Emmanuel Leroy: C'est une question qui n'est pas simple. Je ferai déjà une observation préalable disant que, de mon point de vue, le conflit qui se déroule en Syrie, depuis 2011, et le conflit ukrainien sont liés. Il s'agit de la même guerre dont les origines sont très anciennes, qui remontent peut être même au XVIème siècle et qui est une guerre que l'oligarchie anglo-saxonne continue de faire afin de s'accaparer le monde et que le travail militaire et géopolitique, économique qui est fait pour déstabiliser le régime de monsieur Assad en Syrie est le même que la révolution de Maïdan qui s'est déroulée l'année dernière et qui a mis au pouvoir à Kiev un pouvoir fantoche aux ordres de Washington.

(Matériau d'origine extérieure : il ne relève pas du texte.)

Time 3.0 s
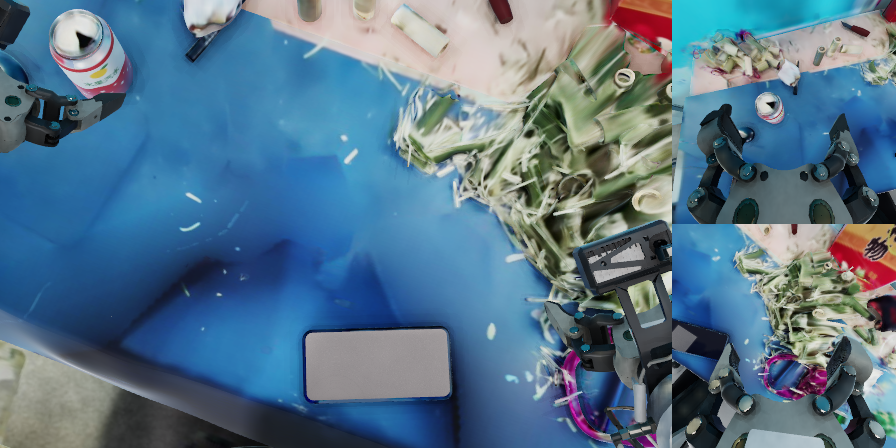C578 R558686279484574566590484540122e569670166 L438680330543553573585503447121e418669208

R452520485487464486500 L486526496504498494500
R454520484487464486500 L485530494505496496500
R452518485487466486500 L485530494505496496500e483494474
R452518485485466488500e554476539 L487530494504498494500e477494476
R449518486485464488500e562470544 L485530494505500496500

Donc, pour moi, les deux guerres sont liées et elles visent à affaiblir la position de la Russie, d'une part, sur le terrain syrien en lui ôtant le contrôle de la base maritime de Tartous et en affaiblissant son allié syrien et iranien dans cette région du Moyen-Orient. Cette stratégie vise à faire tomber l'Iran, qui est un tampon contre la pression anglo-saxonne sur le flanc sud du Caucase.
Concernant l'Ukraine, j'ose espérer que la France ne commettra pas la même erreur qu'en 1853, lors de la première guerre de Crimée, où nous sommes partis faire la guerre à la demande des Anglais dans un conflit qui ne nous intéressait en rien. Nous n'avions aucun intérêt — ni politique, ni économique, ni de quelque nature que ce soit — à aller faire cette guerre. Nous l'avons faite uniquement pour servir les intérêts de la Couronne britannique, de manière absurde, dans une guerre qui ne nous a strictement rien rapporté, mais qui empêchait la Russie de contrôler les Dardanelles, le Bosphore et d'assurer sa sécurité sur le flanc sud de son empire.

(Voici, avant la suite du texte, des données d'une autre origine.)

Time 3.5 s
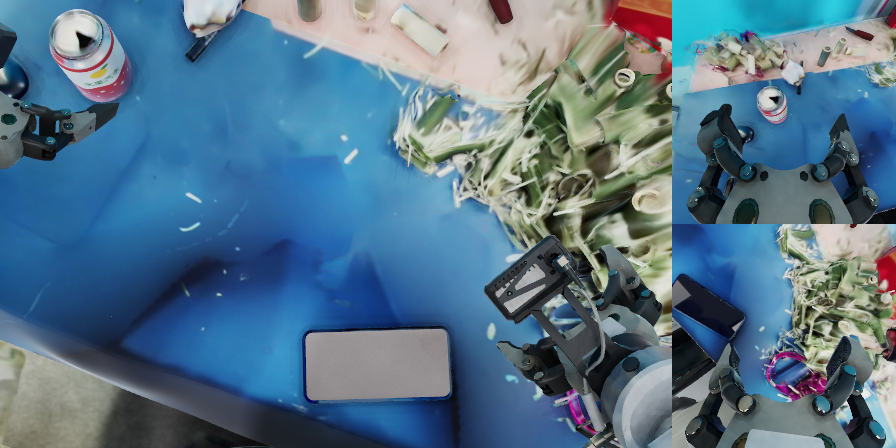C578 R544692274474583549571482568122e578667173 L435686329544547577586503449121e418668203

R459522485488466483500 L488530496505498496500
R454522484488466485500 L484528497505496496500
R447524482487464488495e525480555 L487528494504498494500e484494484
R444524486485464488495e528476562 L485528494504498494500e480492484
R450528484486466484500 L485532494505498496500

Sputnik: Pendant de nombreuses années, le Front National était représenté par vous aussi bien que par d'autres figures. Comptez reprendre du service ou bien vous réservez-vous pour l'observation politique?
Emmanuel Leroy: Je crois arriver à un certain âge et je crois avoir déjà beaucoup donné dans le domaine politique, si on fait appel à moi, mais je me crois vraisemblablement plus utile aux idées que je défends en tentant d'établir des passerelles entre différents cénacles, entre différents groupes d'intérêts, intellectuels, économiques ou autres. Il me parait beaucoup plus intéressant aujourd'hui d'établir des passerelles entre des mondes qui ne se rencontrent pas et d'essayer de faire ce que font un petit peu les Anglo-Saxons de manière beaucoup plus réussie: ce qu'ils appellent le soft-power; c'est-à-dire de tenter de mettre en place des mécanismes, des organisations, qui font passer des idées de manière pacifique, mais qui produisent des effets sur le long terme, qui peuvent être bénéfiques dans l'intérêt des peuples. Je me sens plus à même de travailler dans ce domaine-là plutôt que dans le domaine politique traditionnel qui est très preneur de temps et avec des résultats souvent très minimes.